5. DGX On-Prem Cluster (A100)
Technical Specifications
24 computing nodes
192 NVIDIA A100 GPUs (80GB memory each)
Our largest GPU cluster by total compute capacity
Available in a paid tier for research groups needing dedicated resources
Ideal Use Cases
Large-scale deep learning projects
Multi-GPU and multi-node training
When you need to throw massive computational resources at a problem
Research teams with funding who need guaranteed access to high-end computing
Getting Started
Connect to the head node at dgx-head01.its.albany.edu
using SSH.
6. Storage Resources and Management
Let's talk about where you'll keep all that data and code while working on our supercomputers. After all, having powerful computing is great, but you also need somewhere to store your stuff!
What Storage You'll Get
Your Personal Space:
Everyone gets 10GB of personal research storage - think of it as your private locker
Perfect for keeping your scripts, configuration files, and those special research nuggets no one else needs to access
The Lab Share ($LAB Directory):
Every faculty researcher gets a generous 10TiB (that's 10,240GB!) of shared space
This is your team's clubhouse - a place where everyone in your research group can collaborate
To get your lab space set up, just fill out the Research Storage Request Form
Your $LAB directory shows up automatically on all our cluster systems, so it's always right where you need it
Bonus for DGX Users:
If you're working on the DGX On-Prem system, you'll also get 1TB of extra-speedy flash storage
This is in addition to your regular 10TB lab share
It's like having both a filing cabinet and a whiteboard - regular storage plus some space optimized for quick access
How We Keep Your Data Safe
We take your research data seriously - here's how we protect it:
Everything's encrypted - so even if someone got physical access to the storage, they couldn't read your data
We use clever compression and de-duplication - so you can store more with your allocation
Automatic backups galore:
Hourly “snapshots” for the last 23 hours (oops, deleted that file 2 hours ago? No problem!)
Daily snapshots kept for 21 days (accidentally deleted something last week? We've still got you!)
And the best part?
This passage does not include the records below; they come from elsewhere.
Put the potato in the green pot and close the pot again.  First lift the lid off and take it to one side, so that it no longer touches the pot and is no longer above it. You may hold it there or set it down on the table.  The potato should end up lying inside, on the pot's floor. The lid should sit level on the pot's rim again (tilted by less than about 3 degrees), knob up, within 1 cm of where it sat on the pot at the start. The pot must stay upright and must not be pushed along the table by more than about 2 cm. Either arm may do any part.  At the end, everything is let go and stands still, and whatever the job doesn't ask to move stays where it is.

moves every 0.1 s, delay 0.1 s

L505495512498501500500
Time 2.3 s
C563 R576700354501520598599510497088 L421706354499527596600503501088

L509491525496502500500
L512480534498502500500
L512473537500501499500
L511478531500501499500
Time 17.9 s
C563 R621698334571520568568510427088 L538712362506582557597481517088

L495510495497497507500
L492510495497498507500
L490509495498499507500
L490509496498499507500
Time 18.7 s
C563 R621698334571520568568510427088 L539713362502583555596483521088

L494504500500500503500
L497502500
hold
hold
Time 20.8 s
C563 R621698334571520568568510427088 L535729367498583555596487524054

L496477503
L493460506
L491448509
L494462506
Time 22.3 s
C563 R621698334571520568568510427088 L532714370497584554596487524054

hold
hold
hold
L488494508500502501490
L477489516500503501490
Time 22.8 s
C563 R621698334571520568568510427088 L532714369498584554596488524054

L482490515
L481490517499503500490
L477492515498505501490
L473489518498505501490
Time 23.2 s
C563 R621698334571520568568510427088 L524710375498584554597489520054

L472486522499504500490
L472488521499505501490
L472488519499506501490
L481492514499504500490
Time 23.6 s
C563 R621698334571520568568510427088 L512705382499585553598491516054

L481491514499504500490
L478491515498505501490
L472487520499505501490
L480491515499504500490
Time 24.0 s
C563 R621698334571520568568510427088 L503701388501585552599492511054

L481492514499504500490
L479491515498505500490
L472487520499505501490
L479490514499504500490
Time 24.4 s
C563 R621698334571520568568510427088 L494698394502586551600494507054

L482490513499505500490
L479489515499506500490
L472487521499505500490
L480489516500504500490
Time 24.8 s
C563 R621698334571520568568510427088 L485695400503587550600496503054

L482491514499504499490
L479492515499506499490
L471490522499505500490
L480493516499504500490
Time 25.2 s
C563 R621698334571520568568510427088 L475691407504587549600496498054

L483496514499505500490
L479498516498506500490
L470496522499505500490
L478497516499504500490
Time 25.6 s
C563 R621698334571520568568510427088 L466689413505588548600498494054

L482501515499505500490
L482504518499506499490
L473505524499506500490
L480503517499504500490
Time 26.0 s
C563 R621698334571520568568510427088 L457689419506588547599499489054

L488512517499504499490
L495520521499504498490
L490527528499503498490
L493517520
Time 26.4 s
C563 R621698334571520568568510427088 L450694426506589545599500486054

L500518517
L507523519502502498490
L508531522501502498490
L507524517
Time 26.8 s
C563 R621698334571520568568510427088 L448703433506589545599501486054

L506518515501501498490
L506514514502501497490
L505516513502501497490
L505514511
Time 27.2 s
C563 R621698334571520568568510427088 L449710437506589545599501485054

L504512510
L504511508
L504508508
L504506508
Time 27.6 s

These backups don't count against your storage quota!
We keep a second copy of your $LAB directory at another location - because one backup is never enough!
Getting to Your Files
Accessing your storage is super easy - you just need to map a network drive to your device, which is fairly simple. If you have any questions on how to do that, we have this neat tutorial right here to get you started: How to Map a Network Drive. That said, are you:
On campus? It's available from any university computer you login to
Working from home? Just connect to the VPN from your device and it's all there
Using the supercomputers? Your storage is automatically mounted and ready to use
Need Even More Space?
If your research is grant-funded and you need additional storage: reach out to askIT@albany.edu for a consultation to get your storage estimates right.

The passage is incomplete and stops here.